Love is commitment. It's putting up with the rain and sunshine. Granted I never been in a relationship with any lady, but I know what to look for in one. Courtesy of God providing me 2 amazing parents....however some people don't have that. To which I pity them because I personally wish to see him/her happy. I also know God would want them happy too.

The only thing I can recommend is just loving God through the good and bad times. The most beautiful thing about God, is when one invests all that he or she is hoping for a change, he or she is likely to change as long as they have faith as small as a mustard seed.

I can't tell anyone in simple words how he makes me love all kinds of people more. Heck even put up with bitter people who genuinely want to feel loved. Especially ones who just question God for all that he is.

We can have the best lady, the best job, and all kinds of things, yet we're empty once we really have it or not. Thus, anyone can plug up their ears and deny that they are actually living life. However once it's all said and done, where will we go once the dust settles?

That's a question all will have to think about once they enjoyed life yet underneath they're empty. Or enjoyed life as God guided them home.
 
Love is commitment. It's putting up with the rain and sunshine. Granted I never been in a relationship with any lady, SO I DON'T know what to look for in one.

Seriously man, plz be in an relationship before giving advice or saying like it is. You know your are my homie, but damn lol. When you talk about this subject, you sound like a food critic writing long reviews on food you've never eaten. It's something you have to experience and no book or people watching will ever prepare you for it.

Also, there is a damn good reason why long-term married couples don't have sex as often as they used to. Do you have any idea how boring it would get after having daily sex for months, years even? They space it out as to not get bored.

Way to make marriage sound terrible Marginal.
 
I never wholeheartedly disagreed with him per se, it was the manner in which he said it. No one living on planet earth believes humanity, and life itself, is without problems.

But like you said, he doesn't offer any solutions, just stating the issues. And here's why I can relate to him:

I used to think like him. I used to be a complete pessimist and wondered why we even exist at all. He then goes on to claim that we try to justify our existence with our pleasures. This is where I disagree. I'm sort of a hedonist in a way. If things in life give you pleasure, joy, satisfaction, whether it be an accomplishment out of struggle, a cigarette, an orgasm, a cupcake, or marijuana, it doesn't matter. The sheer fact that things give us pleasure make life worth living and makes the whole process WORTH repeating.
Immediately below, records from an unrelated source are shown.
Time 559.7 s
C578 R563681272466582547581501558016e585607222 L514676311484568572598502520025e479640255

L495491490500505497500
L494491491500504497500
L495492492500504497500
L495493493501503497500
In other words, been there, done that. I've been at the mountain top ready to jump off, I've been in the bar drinking 13 beers and crying to myself.

What I realized is that even though life is pretty much superficial and pointless to a large degree, there is still SOME good in it, or at least there are parts in it that outweigh what is bad.

He's probably had some major existential epiphany where he must come to grips with the meaning of his own life, but can't find it, so he's using his negative emotions to cloud his judgement over what is a completely neutral thing: life.

Life is what we make of it. It's up to US to make it good and worth doing. It's our responsibility.